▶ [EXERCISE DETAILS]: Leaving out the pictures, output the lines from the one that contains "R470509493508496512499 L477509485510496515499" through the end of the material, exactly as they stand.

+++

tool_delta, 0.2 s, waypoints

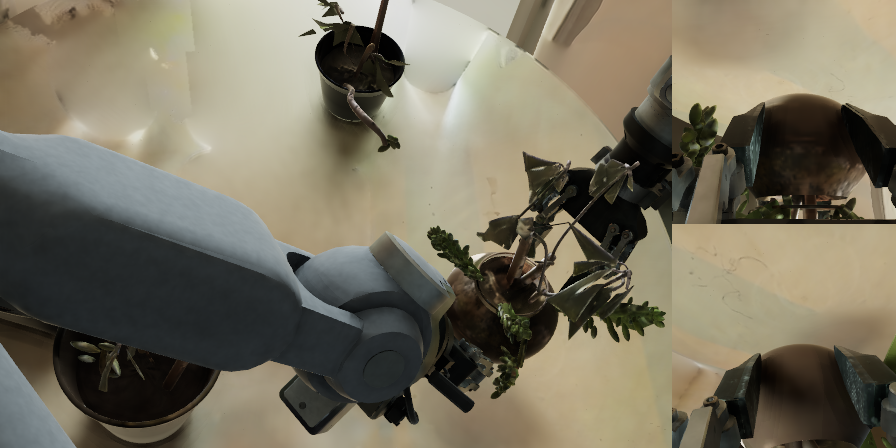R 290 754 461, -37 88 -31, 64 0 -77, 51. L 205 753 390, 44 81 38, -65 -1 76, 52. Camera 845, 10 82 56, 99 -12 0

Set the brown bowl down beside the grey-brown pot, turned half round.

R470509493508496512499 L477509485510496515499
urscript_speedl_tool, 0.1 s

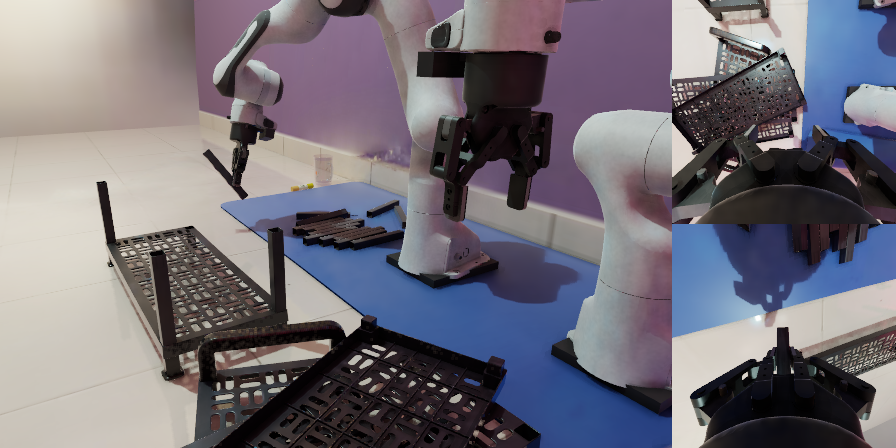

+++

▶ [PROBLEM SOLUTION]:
R470509493508496512499 L477509485510496515499
urscript_speedl_tool, 0.1 s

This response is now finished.